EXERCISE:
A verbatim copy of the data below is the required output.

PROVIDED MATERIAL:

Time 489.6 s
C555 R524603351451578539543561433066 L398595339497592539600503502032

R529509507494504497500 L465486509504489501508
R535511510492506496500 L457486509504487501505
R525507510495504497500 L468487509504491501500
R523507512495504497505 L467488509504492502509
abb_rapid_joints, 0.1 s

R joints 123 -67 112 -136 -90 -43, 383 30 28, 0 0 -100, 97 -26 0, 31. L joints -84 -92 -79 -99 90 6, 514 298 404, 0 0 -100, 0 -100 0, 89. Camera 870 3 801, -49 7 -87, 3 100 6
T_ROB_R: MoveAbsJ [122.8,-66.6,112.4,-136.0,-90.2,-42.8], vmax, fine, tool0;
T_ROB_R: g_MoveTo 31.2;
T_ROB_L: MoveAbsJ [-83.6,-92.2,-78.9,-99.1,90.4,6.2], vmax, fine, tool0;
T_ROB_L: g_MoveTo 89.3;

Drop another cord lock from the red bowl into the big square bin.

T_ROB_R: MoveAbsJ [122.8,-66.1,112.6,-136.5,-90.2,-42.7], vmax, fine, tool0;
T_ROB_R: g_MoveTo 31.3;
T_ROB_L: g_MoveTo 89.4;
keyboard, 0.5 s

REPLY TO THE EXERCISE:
Time 489.6 s
C555 R524603351451578539543561433066 L398595339497592539600503502032

R529509507494504497500 L465486509504489501508
R535511510492506496500 L457486509504487501505
R525507510495504497500 L468487509504491501500
R523507512495504497505 L467488509504492502509
abb_rapid_joints, 0.1 s

R joints 123 -67 112 -136 -90 -43, 383 30 28, 0 0 -100, 97 -26 0, 31. L joints -84 -92 -79 -99 90 6, 514 298 404, 0 0 -100, 0 -100 0, 89. Camera 870 3 801, -49 7 -87, 3 100 6
T_ROB_R: MoveAbsJ [122.8,-66.6,112.4,-136.0,-90.2,-42.8], vmax, fine, tool0;
T_ROB_R: g_MoveTo 31.2;
T_ROB_L: MoveAbsJ [-83.6,-92.2,-78.9,-99.1,90.4,6.2], vmax, fine, tool0;
T_ROB_L: g_MoveTo 89.3;

Drop another cord lock from the red bowl into the big square bin.

T_ROB_R: MoveAbsJ [122.8,-66.1,112.6,-136.5,-90.2,-42.7], vmax, fine, tool0;
T_ROB_R: g_MoveTo 31.3;
T_ROB_L: g_MoveTo 89.4;
keyboard, 0.5 s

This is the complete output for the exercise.